The release of The Mummy trailer last weekend was exciting for a lot of reasons. It's the first movie in the Universal Monsters shared universe, set to roll out into the likes of The Wolf Man, Frankenstein and Van Helsing, with things kicking-off by having Russell Crowe's Dr Jekyll right at the center. It's also a new Tom Cruise film that promises lots of high-octane stunts and set pieces (such as a crash sequence filmed using the "Vomit Comet"). But, biggest of all was the simple, visceral thrill of seeing what Sofia Boutella's eponymous Princess Ahmanet looks like in the actual film.

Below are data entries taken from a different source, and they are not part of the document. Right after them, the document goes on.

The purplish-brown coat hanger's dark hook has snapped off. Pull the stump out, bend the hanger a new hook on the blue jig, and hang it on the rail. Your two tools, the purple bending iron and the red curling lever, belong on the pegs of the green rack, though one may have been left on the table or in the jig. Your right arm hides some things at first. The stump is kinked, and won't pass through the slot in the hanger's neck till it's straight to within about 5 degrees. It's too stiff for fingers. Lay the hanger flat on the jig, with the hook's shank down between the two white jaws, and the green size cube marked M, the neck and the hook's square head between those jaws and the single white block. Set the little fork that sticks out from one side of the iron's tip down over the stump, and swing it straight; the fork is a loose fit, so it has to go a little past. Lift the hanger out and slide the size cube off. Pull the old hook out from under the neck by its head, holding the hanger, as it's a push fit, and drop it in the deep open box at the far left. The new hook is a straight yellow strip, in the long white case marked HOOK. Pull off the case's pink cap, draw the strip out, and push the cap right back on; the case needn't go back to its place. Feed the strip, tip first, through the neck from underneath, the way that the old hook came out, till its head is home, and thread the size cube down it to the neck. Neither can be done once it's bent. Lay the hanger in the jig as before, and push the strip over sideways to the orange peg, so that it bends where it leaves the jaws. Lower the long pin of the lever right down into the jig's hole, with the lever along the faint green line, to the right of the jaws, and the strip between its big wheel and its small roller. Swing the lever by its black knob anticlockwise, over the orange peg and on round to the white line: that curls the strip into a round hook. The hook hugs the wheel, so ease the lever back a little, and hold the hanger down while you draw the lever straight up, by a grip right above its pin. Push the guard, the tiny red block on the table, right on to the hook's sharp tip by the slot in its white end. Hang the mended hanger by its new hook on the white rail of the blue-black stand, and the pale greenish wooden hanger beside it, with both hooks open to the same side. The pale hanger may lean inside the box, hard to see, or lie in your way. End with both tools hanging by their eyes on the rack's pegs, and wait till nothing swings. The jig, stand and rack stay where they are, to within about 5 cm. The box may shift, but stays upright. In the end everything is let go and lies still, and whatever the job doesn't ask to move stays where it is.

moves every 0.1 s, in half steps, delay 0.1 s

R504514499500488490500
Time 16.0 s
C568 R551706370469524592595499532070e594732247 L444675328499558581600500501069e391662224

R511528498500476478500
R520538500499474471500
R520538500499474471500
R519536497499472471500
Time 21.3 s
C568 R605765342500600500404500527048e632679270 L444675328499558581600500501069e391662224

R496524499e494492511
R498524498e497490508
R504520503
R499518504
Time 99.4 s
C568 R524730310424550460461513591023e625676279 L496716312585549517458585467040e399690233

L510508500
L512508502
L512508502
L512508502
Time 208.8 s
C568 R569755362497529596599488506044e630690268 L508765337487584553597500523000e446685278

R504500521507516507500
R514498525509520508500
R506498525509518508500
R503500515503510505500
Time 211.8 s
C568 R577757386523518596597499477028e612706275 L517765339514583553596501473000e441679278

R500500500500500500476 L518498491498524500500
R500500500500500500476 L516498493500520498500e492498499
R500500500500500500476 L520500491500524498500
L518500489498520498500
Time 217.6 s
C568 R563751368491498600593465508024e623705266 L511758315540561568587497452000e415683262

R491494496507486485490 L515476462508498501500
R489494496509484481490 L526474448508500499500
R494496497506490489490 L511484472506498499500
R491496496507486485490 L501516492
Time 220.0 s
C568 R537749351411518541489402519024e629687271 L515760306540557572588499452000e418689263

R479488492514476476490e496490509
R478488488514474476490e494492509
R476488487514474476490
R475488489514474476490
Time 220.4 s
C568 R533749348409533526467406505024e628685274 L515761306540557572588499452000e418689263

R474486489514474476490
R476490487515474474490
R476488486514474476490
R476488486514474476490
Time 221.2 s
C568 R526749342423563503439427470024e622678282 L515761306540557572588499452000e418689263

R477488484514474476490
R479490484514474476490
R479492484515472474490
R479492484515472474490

In a word, menacing. She's got the pale skin and tattered dress sense you'd expect from a creature mummified for thousands of years, along with some cool curse elements (just look at those splitting irises). There are also echoes of Suicide Squad's Enchantress, another millennia-old being, but Boutella's costume is considerably different from Cara Delevingne's. There isn't much similarity to is Imhotep, the villain of the previous iterations of The Mummy franchise in 1932 and 1999 respectively. However, that gender swap wasn't always planned.

Speaking to CinemaBlend about the design process, the film's director Alex Kurtzman talked how originally the villain was going to be male and very much in keeping with previous designs:

"There was a moment when I had sort of rendered a design that I liked for a male version of The Mummy. And in that version of The Mummy, the Mummy had been born with a skin pigmentation that at the time would have made him really sort of an outcast. And I thought it was an interesting backstory, because it began to tell the story of someone who had been bullied, which I found topical. I was reaching for a way to make the Mummy a character who is relatable, understandable, and that spoke to issues that we're dealing with now."

The Mummy Tom Cruise casket

The skin pigmentation remains in the present version, although it's easy to chalk up to age rather than something genetic, evidenced by stills of Boutella with her usual skin tone. Why did not just this aspect, but the gender also, change? Why, the other 2016 superhero film besides Suicide Squad that flirted with ancient cultures, X-Men: Apocalypse - or, to be exact, the post-credits scene to X-Men: Days of Future Past that set up Apocalypse:

"I was going down that road, and then I saw the end of Days of Future Past. And they had the character that Oscar Isaac wound up playing as a boy, and it was, I kid you not, the exact same design. And I was like, 'Oh, man! That is not good!' And actually it was the catalyst [...] I had had that voice in my head for some time to make it a woman, and that was the moment where, the minute I saw that post-credits scene, I went, 'We have to start over.'"

Oscar Isaac played En Sabah Nur in Bryan Singer's latest X-movie this summer after a younger version of the character was teased at the end of Days of Future Past. While that film and its villain wasn't the best received (Isaac mostly escaped criticism, unlike some of his co-stars), The Mummy looking so similar to the villain for another recent tentpole isn't the best way to appear fresh and exciting - so you can't begrudge Kurtzman the change, in that respect.